I am trying to classify texts into categories (one text can have multiple categories), to do this I used one-hot encoded labels (with sklearn.preprocessing.MultiLbaleBinarizer()). My texts are also one-hot encoded but with keras.preprocessing.text.one_hot.
This is my code :
csv_data_name = 'learning_base'
df = pd.read_csv('../../datasets/csv/' + csv_data_name + '.csv ')
df['label_list'] = np.array(df.labels.str.split('|'))
df = df.drop(columns=['labels'])
# Remove incomplete lines (lines without labels)
df = df.dropna()
encoder = MultiLabelBinarizer()
labels_binary = encoder.fit_transform(df.label_list)

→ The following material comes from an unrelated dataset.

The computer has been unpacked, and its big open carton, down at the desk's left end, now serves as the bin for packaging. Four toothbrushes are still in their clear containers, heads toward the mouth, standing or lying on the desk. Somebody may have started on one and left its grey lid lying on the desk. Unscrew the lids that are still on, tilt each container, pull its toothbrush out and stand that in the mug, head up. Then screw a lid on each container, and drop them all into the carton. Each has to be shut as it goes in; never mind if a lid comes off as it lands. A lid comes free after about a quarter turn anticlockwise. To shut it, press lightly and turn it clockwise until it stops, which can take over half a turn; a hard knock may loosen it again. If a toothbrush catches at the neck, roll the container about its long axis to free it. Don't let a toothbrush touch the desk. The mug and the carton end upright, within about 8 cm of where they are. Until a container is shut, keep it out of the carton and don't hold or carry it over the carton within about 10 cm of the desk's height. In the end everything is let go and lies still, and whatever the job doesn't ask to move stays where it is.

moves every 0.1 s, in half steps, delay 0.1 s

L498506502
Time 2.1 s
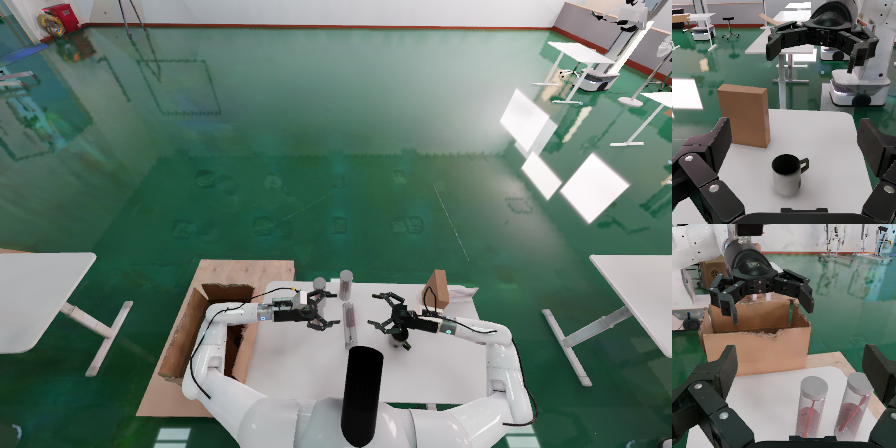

output_dim = labels_binary.shape[1]
vocab_size = 200000
encoded_docs = [one_hot(d, vocab_size) for d in df.text]
max_length = 200
padded_docs = pad_sequences(encoded_docs, maxlen=max_length, padding='post')
# Data division
training_set_data, testing_set_data_whole, training_set_target, testing_set_target_whole = train_test_split(
padded_docs,
labels_binary,
test_size=0.1,
random_state=0,
shuffle=False)
model = Sequential()
model.add(Embedding(vocab_size, 200, input_length=max_length))
model.add(Flatten())
model.add(Dense(64, activation='relu'))
model.add(Dense(output_dim, activation='sigmoid'))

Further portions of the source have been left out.